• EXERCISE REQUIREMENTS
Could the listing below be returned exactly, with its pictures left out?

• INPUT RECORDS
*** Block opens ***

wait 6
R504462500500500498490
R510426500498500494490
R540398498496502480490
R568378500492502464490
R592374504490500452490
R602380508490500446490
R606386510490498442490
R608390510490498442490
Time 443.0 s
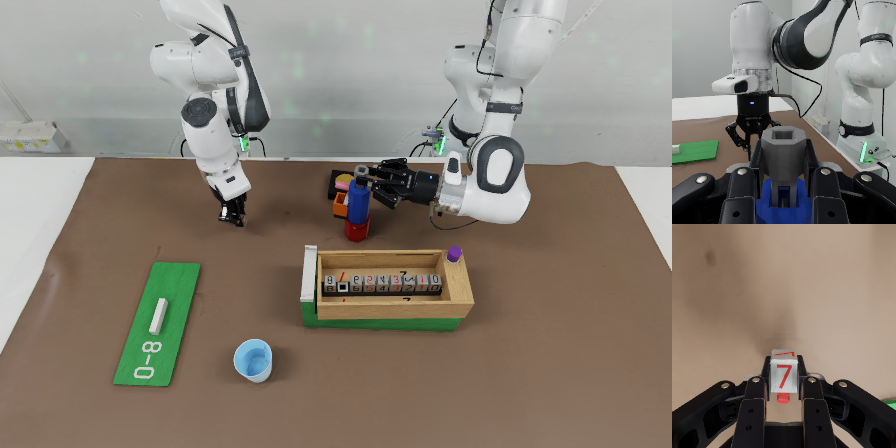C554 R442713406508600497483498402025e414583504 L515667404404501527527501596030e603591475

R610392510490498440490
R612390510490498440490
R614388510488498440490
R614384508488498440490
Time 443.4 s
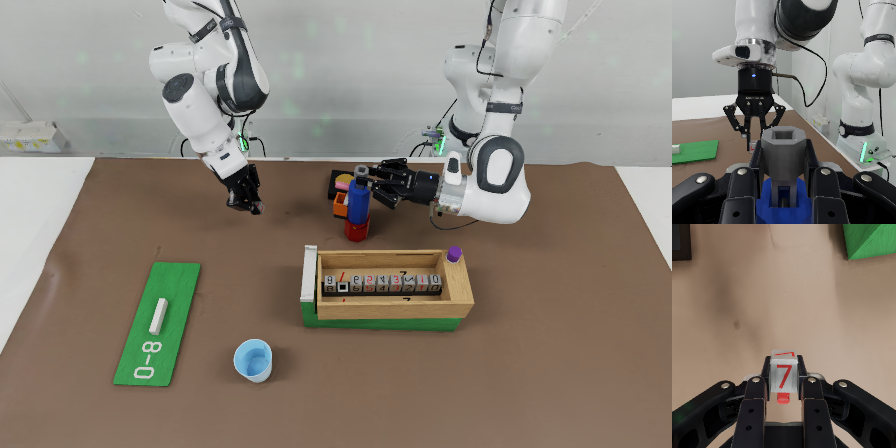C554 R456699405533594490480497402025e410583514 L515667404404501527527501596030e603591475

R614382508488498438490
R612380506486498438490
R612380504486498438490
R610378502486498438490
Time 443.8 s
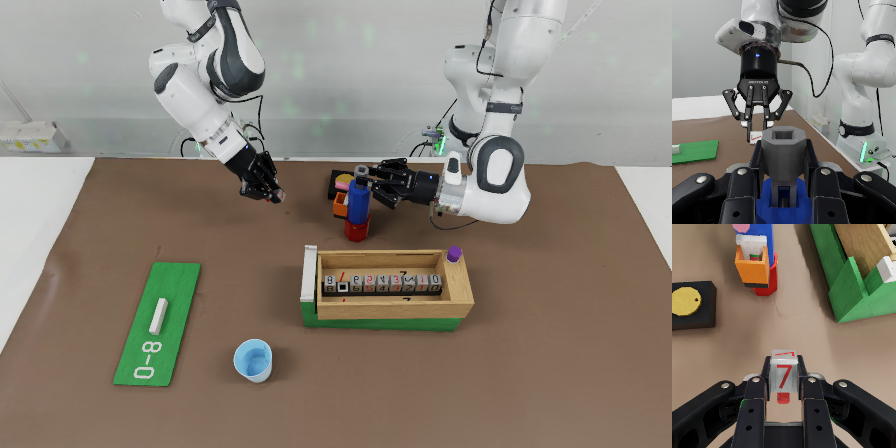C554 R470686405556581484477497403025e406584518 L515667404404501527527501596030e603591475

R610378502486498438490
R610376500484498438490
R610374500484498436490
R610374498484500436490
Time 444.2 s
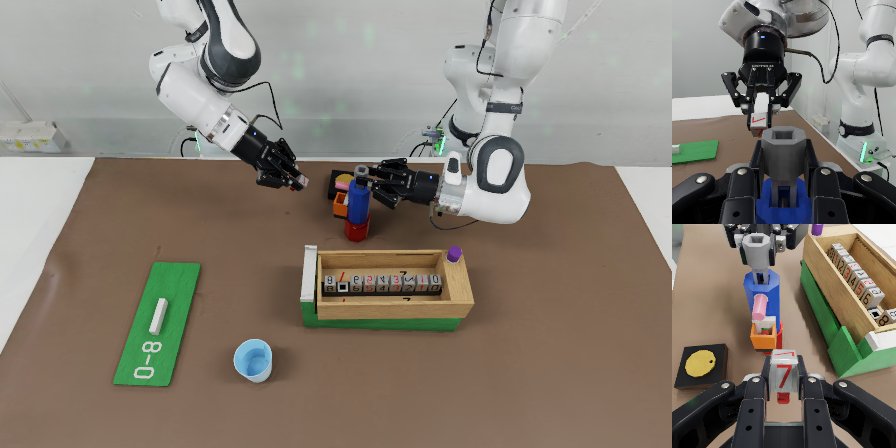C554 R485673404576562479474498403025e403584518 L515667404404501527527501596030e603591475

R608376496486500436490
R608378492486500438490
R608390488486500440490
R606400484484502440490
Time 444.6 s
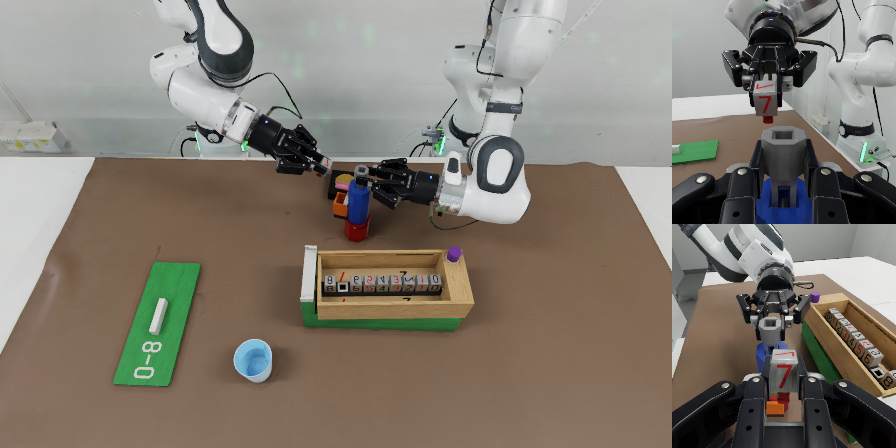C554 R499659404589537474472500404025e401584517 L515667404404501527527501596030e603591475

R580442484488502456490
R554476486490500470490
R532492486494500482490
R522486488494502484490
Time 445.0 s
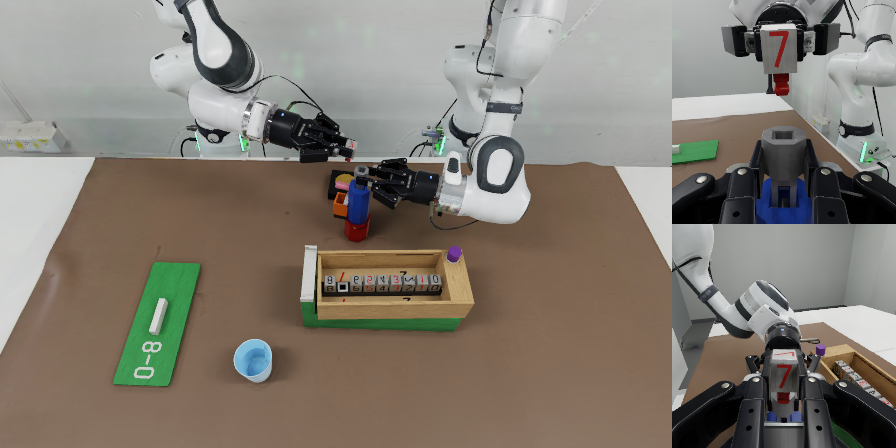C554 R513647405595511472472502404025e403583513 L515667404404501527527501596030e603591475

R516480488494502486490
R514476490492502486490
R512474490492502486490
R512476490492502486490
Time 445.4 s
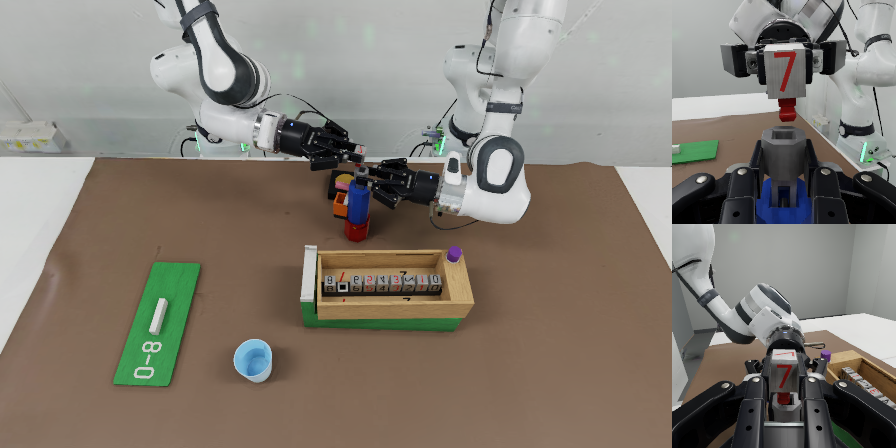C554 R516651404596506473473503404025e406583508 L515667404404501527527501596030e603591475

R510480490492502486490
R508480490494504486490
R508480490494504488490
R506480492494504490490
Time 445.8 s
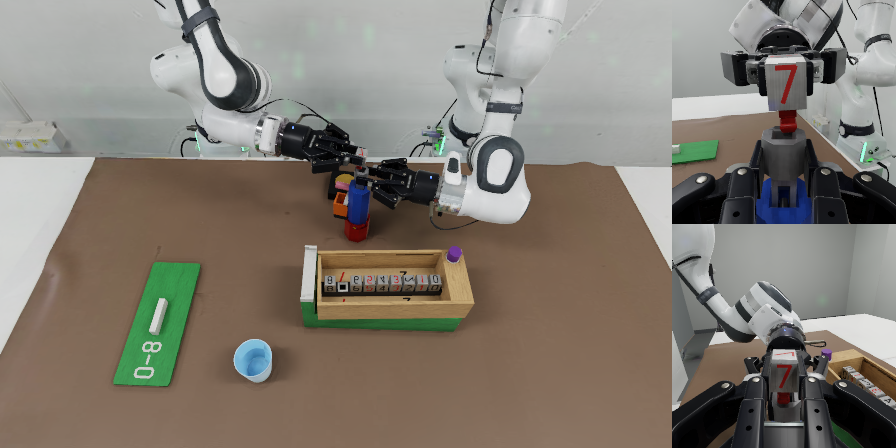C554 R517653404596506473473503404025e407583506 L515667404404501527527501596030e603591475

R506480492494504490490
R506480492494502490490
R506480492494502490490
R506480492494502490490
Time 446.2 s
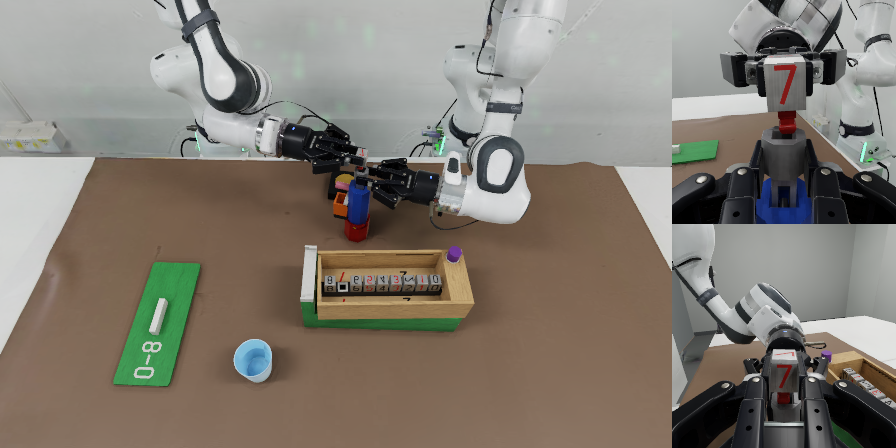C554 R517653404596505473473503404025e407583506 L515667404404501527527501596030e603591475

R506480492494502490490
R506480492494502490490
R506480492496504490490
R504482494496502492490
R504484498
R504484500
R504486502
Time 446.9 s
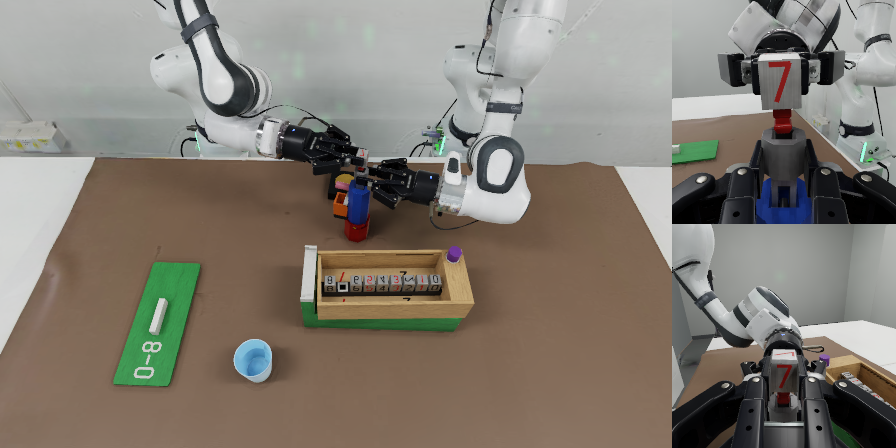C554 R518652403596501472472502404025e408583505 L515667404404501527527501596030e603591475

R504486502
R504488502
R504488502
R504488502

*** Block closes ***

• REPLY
wait 6
R504462500500500498490
R510426500498500494490
R540398498496502480490
R568378500492502464490
R592374504490500452490
R602380508490500446490
R606386510490498442490
R608390510490498442490
Time 443.0 s
C554 R442713406508600497483498402025e414583504 L515667404404501527527501596030e603591475

R610392510490498440490
R612390510490498440490
R614388510488498440490
R614384508488498440490
Time 443.4 s
C554 R456699405533594490480497402025e410583514 L515667404404501527527501596030e603591475

R614382508488498438490
R612380506486498438490
R612380504486498438490
R610378502486498438490
Time 443.8 s
C554 R470686405556581484477497403025e406584518 L515667404404501527527501596030e603591475

R610378502486498438490
R610376500484498438490
R610374500484498436490
R610374498484500436490
Time 444.2 s
C554 R485673404576562479474498403025e403584518 L515667404404501527527501596030e603591475

R608376496486500436490
R608378492486500438490
R608390488486500440490
R606400484484502440490
Time 444.6 s
C554 R499659404589537474472500404025e401584517 L515667404404501527527501596030e603591475

R580442484488502456490
R554476486490500470490
R532492486494500482490
R522486488494502484490
Time 445.0 s
C554 R513647405595511472472502404025e403583513 L515667404404501527527501596030e603591475

R516480488494502486490
R514476490492502486490
R512474490492502486490
R512476490492502486490
Time 445.4 s
C554 R516651404596506473473503404025e406583508 L515667404404501527527501596030e603591475

R510480490492502486490
R508480490494504486490
R508480490494504488490
R506480492494504490490
Time 445.8 s
C554 R517653404596506473473503404025e407583506 L515667404404501527527501596030e603591475

R506480492494504490490
R506480492494502490490
R506480492494502490490
R506480492494502490490
Time 446.2 s
C554 R517653404596505473473503404025e407583506 L515667404404501527527501596030e603591475

R506480492494502490490
R506480492494502490490
R506480492496504490490
R504482494496502492490
R504484498
R504484500
R504486502
Time 446.9 s
C554 R518652403596501472472502404025e408583505 L515667404404501527527501596030e603591475

R504486502
R504488502
R504488502
R504488502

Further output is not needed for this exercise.